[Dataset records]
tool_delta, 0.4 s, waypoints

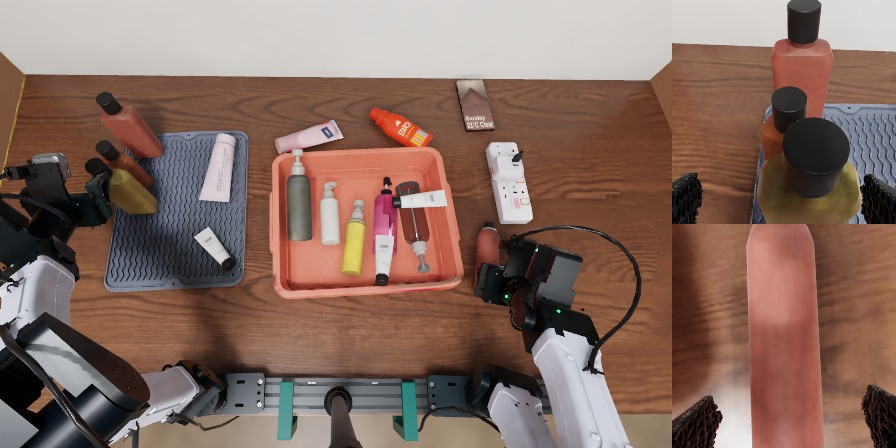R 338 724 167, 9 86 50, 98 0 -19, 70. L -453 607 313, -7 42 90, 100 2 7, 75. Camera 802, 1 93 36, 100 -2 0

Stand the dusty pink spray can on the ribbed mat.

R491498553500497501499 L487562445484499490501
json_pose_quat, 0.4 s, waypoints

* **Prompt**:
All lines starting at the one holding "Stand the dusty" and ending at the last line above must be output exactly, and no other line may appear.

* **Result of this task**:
Stand the dusty pink spray can on the ribbed mat.

R491498553500497501499 L487562445484499490501
json_pose_quat, 0.4 s, waypoints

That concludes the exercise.